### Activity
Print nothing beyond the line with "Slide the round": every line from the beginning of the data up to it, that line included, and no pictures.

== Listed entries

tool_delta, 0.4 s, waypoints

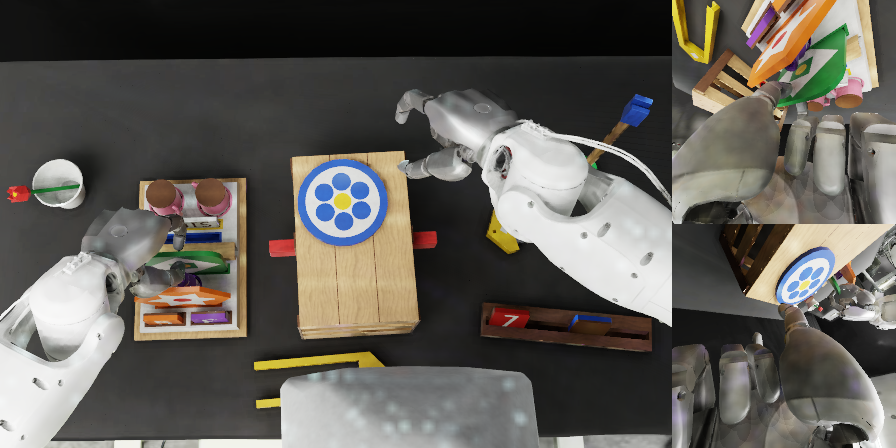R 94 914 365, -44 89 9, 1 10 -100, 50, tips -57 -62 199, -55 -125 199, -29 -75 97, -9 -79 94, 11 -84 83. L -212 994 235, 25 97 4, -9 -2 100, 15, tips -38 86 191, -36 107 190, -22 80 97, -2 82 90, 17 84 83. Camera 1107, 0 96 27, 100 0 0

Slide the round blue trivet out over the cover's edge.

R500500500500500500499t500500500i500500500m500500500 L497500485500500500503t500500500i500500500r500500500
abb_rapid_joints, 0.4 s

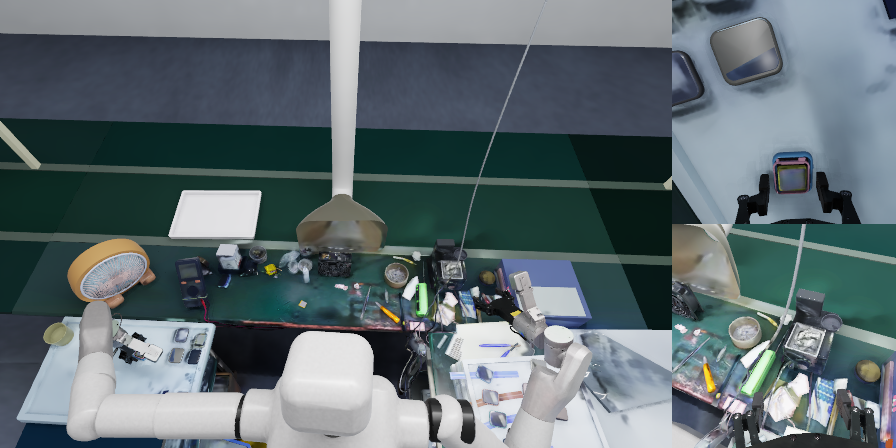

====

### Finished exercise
tool_delta, 0.4 s, waypoints

R 94 914 365, -44 89 9, 1 10 -100, 50, tips -57 -62 199, -55 -125 199, -29 -75 97, -9 -79 94, 11 -84 83. L -212 994 235, 25 97 4, -9 -2 100, 15, tips -38 86 191, -36 107 190, -22 80 97, -2 82 90, 17 84 83. Camera 1107, 0 96 27, 100 0 0

Slide the round blue trivet out over the cover's edge.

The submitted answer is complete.